The $n$-th Fibonacci number is

$$F_n = \frac{\phi^n - \phi^{\prime n}}{\phi - \phi'}$$

where $\phi' = 1-\phi$ is the conjugate of $\phi$. The question is to characterize the $n$ for which $v_2(F_n) \geq 2014$ and $v_5(F_n) \geq 2014$ (and, of course, show that such an $n$ exists). Now $\phi - \phi' = 2\phi - 1 = \sqrt{5}$, so clearly $v_2(\phi - \phi') = 0$ and $v_5(\phi - \phi') = \frac{1}{2}$. Also, since $\phi\phi' = 1$, it is clear that $\phi,\phi'$ are units, so $v_2(\phi) = v_2(\phi') = 0$ and $v_5(\phi) = v_5(\phi') = 0$.

Concerning $v_2$, we now have $v_2(F_n) = v_2(\phi^n - \phi^{\prime n}) = v_2(\lambda^n-1)$ where $\lambda = \phi'/\phi = \phi - 2$. Annoyingly, the $2$-adic exponential only converges (on unramified extensions of $\mathbb{Q}_2$, here the completion of $\mathbb{Q}(\phi)$ under $v_2$) for $v_2(z)>1$, and we have to go as far as $n=6$ to get $v_2(F_n) = 3 > 1$, after what it is clear that $v_2(\lambda^{6k}-1) = 3 + v_2(k)$ by proposition II.5.5 of Neukirch's Algebraic Number Theory (quoted below; here $e=1$ and $p=2$). For $n$ not congruent to $6$, it is then easy to see that $v_2(\lambda^n-1)$ is $1$ if $n$ is congruent to $3$ mod $6$ and $0$ if $n$ is congruent to $1,2,4,5$ mod $6$. So the $n$ for which $v_2(F_n) \geq 2014$ are the multiples of $2^{2011} \times 6 = 2^{2012} \times 3$.
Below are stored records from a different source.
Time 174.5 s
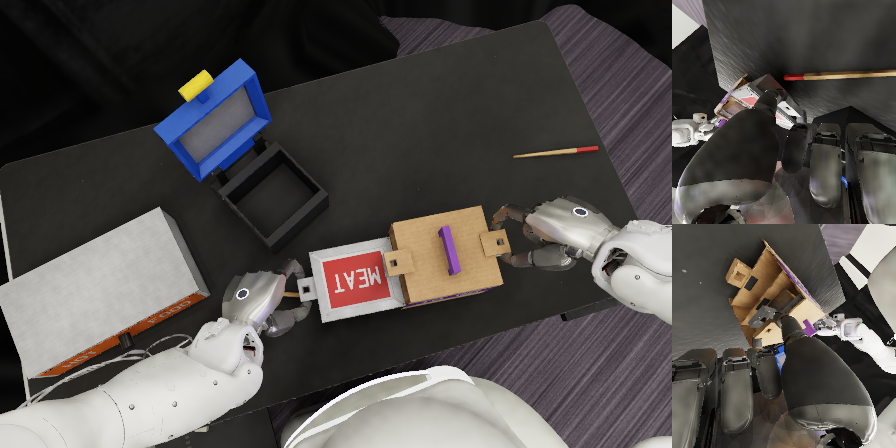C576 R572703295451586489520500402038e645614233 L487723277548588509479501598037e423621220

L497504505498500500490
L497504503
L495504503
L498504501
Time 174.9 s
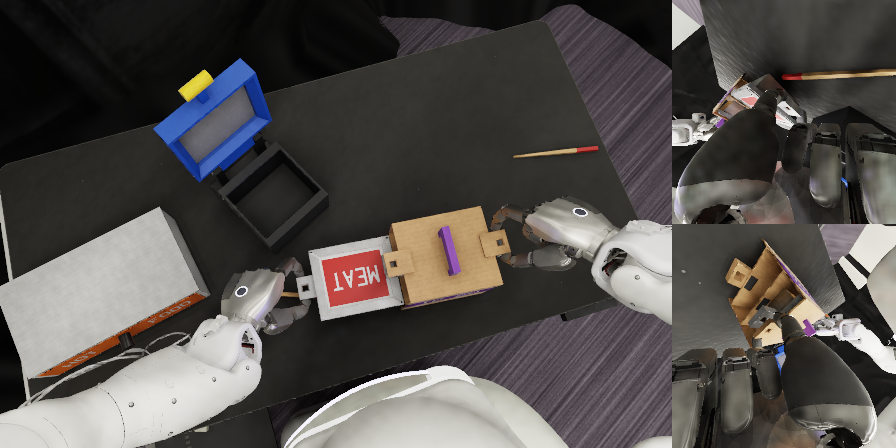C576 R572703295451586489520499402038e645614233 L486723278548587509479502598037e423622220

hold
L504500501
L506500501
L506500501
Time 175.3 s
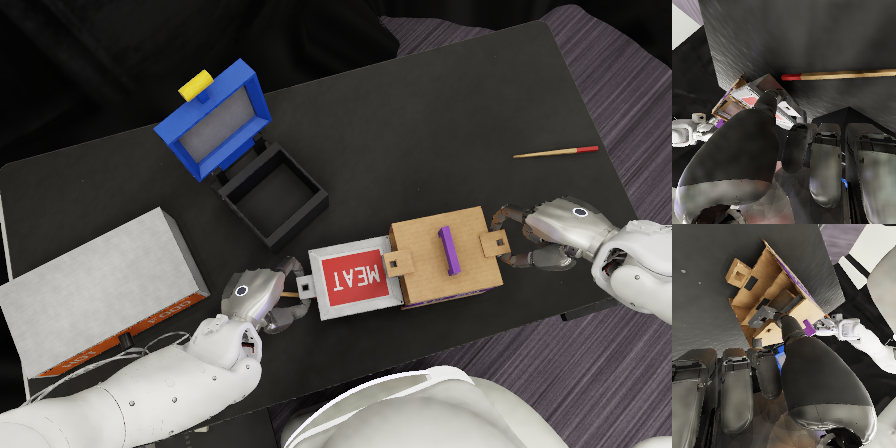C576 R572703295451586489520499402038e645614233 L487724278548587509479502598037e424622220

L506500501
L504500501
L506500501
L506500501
Concerning $v_5$, have $v_5(F_n) = -\frac{1}{2} + v_5(\phi^n - \phi^{\prime n}) = -\frac{1}{2} + v_5(\lambda^n-1)$. This time, convergence of the exponential is unproblematic because ramification is tame (in the notation of Neukirch's above-quoted proposition, $e=2$ and $p=5$): we have $v_5(\lambda^n-1) = \frac{1}{2} + v_5(n)$, that is $v_5(F_n) = v_5(n)$, for every $n$. So the $n$ for which $v_5(F_n) \geq 2014$ are the multiples of $5^{2014}$.

So, putting this together, the $n$ for which $F_n$ ends with 2014 zeroes are the multiples of $75\times 10^{2012}$. The first one is $F_{n_0}$ where $n_0 = 75\times 10^{2012}$.

As a bonus, we could show that the last few digits of $F_{n_0}$ before the 2014 zeroes are: $177449$.


Edit: For convenience, here is the statement of the proposition in Neukirch's book that I quote above:

Let $K|\mathbb{Q}_p$ be a $\mathfrak{p}$-adic number field with valuation ring $\mathcal{O}$ and maximal ideal $\mathfrak{p}$, and let $p\mathcal{O} = \mathfrak{p}^e$ [Gro-Tsen's note: $p$ is the residual characteristic, so $e$ is the absolute ramification index]. Then the power series

$$\exp(x) = 1 + x + \frac{x^2}{2} + \frac{x^3}{3!} + \cdots$$

and

$$\log(1+z) = z - \frac{z^2}{2} + \frac{z^3}{3} - \cdots$$

yield, for $n > \frac{e}{p-1}$, two mutually inverse isomorphisms (and homeomorphisms)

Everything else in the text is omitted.